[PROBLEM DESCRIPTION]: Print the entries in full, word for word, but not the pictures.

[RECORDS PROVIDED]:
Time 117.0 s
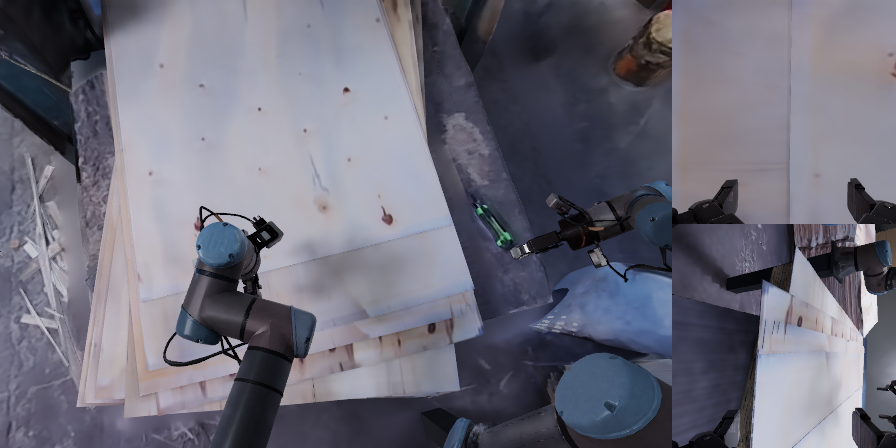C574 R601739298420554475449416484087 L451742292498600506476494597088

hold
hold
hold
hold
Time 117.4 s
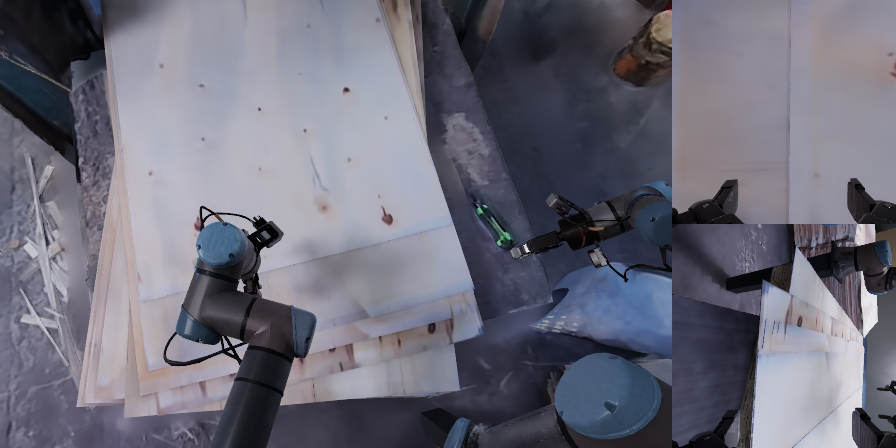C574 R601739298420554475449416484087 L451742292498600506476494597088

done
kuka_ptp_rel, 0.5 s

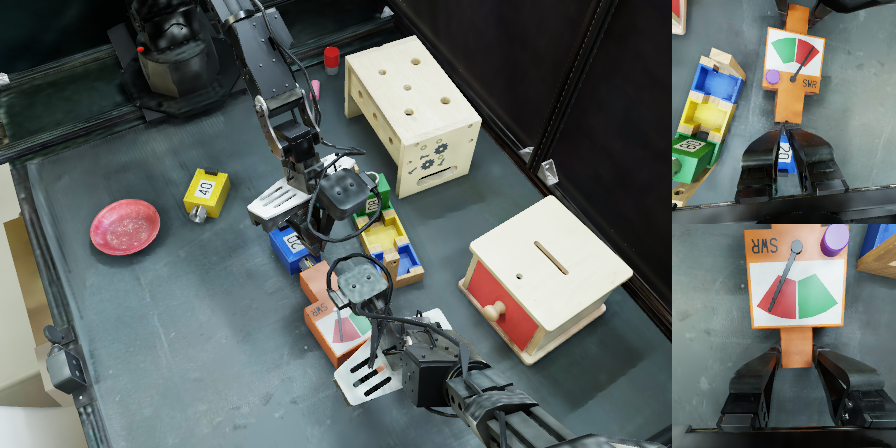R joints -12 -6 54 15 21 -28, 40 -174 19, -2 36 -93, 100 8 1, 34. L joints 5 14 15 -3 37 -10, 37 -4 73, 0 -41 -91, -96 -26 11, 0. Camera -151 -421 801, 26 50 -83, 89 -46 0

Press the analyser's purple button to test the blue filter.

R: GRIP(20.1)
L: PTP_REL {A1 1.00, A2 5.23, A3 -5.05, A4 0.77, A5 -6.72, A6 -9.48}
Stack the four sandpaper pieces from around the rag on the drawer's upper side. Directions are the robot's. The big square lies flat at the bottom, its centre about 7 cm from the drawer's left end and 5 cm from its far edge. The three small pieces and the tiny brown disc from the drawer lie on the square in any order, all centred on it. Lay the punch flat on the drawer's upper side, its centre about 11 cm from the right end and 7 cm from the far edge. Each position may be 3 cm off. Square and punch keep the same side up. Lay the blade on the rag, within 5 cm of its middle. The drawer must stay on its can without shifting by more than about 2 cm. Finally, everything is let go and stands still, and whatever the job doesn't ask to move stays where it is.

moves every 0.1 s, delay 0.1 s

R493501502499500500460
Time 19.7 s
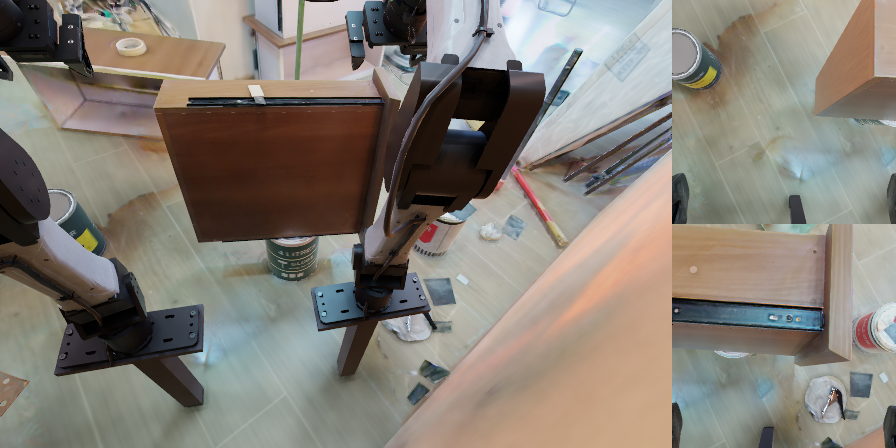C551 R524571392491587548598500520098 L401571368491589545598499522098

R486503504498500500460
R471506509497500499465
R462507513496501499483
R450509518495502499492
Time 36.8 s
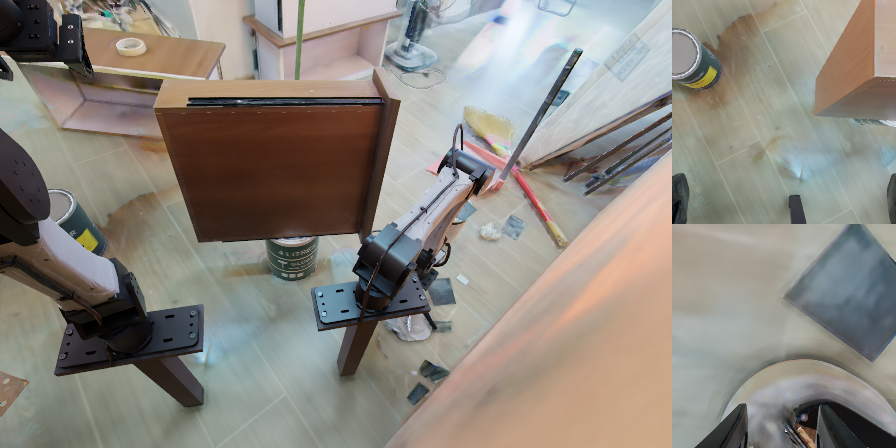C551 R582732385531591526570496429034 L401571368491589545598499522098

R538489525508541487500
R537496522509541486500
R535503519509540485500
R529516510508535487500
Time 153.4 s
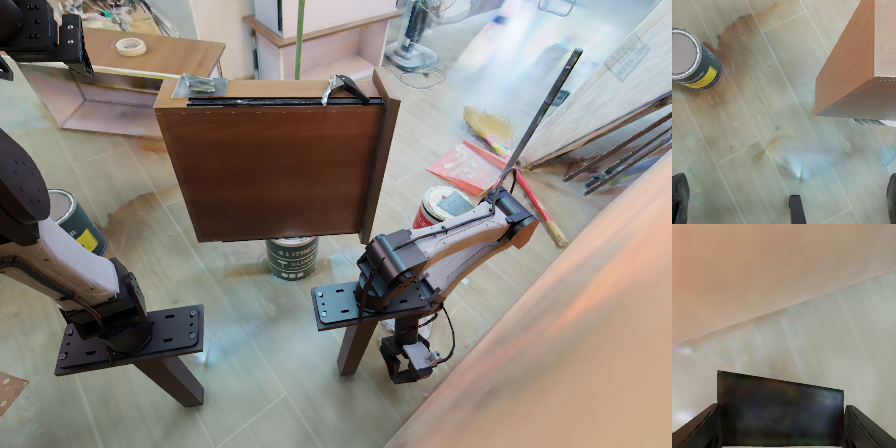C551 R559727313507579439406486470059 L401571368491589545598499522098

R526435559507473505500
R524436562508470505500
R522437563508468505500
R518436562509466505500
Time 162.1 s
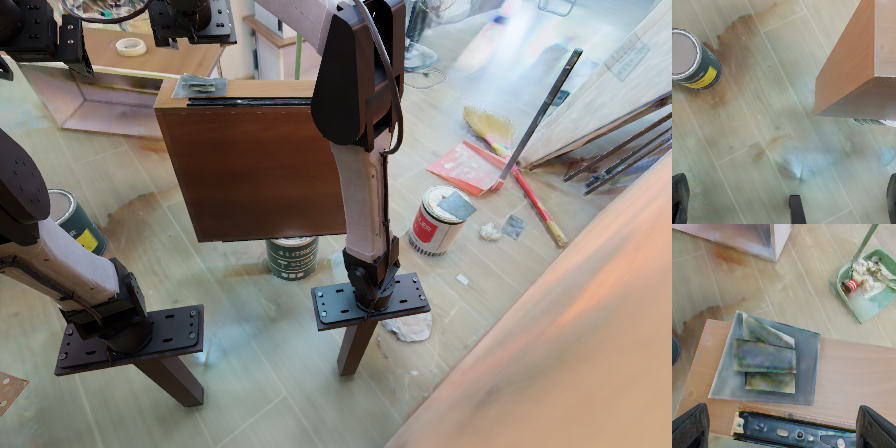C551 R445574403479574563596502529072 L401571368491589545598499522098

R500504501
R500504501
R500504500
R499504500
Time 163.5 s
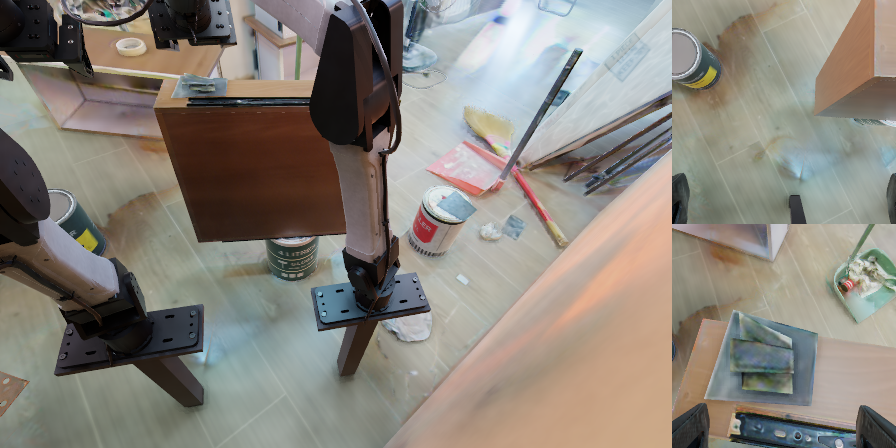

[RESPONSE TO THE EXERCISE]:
Time 117.0 s
C574 R601739298420554475449416484087 L451742292498600506476494597088

hold
hold
hold
hold
Time 117.4 s
C574 R601739298420554475449416484087 L451742292498600506476494597088

done
kuka_ptp_rel, 0.5 s

R joints -12 -6 54 15 21 -28, 40 -174 19, -2 36 -93, 100 8 1, 34. L joints 5 14 15 -3 37 -10, 37 -4 73, 0 -41 -91, -96 -26 11, 0. Camera -151 -421 801, 26 50 -83, 89 -46 0

Press the analyser's purple button to test the blue filter.

R: GRIP(20.1)
L: PTP_REL {A1 1.00, A2 5.23, A3 -5.05, A4 0.77, A5 -6.72, A6 -9.48}
Stack the four sandpaper pieces from around the rag on the drawer's upper side. Directions are the robot's. The big square lies flat at the bottom, its centre about 7 cm from the drawer's left end and 5 cm from its far edge. The three small pieces and the tiny brown disc from the drawer lie on the square in any order, all centred on it. Lay the punch flat on the drawer's upper side, its centre about 11 cm from the right end and 7 cm from the far edge. Each position may be 3 cm off. Square and punch keep the same side up. Lay the blade on the rag, within 5 cm of its middle. The drawer must stay on its can without shifting by more than about 2 cm. Finally, everything is let go and stands still, and whatever the job doesn't ask to move stays where it is.

moves every 0.1 s, delay 0.1 s

R493501502499500500460
Time 19.7 s
C551 R524571392491587548598500520098 L401571368491589545598499522098

R486503504498500500460
R471506509497500499465
R462507513496501499483
R450509518495502499492
Time 36.8 s
C551 R582732385531591526570496429034 L401571368491589545598499522098

R538489525508541487500
R537496522509541486500
R535503519509540485500
R529516510508535487500
Time 153.4 s
C551 R559727313507579439406486470059 L401571368491589545598499522098

R526435559507473505500
R524436562508470505500
R522437563508468505500
R518436562509466505500
Time 162.1 s
C551 R445574403479574563596502529072 L401571368491589545598499522098

R500504501
R500504501
R500504500
R499504500
Time 163.5 s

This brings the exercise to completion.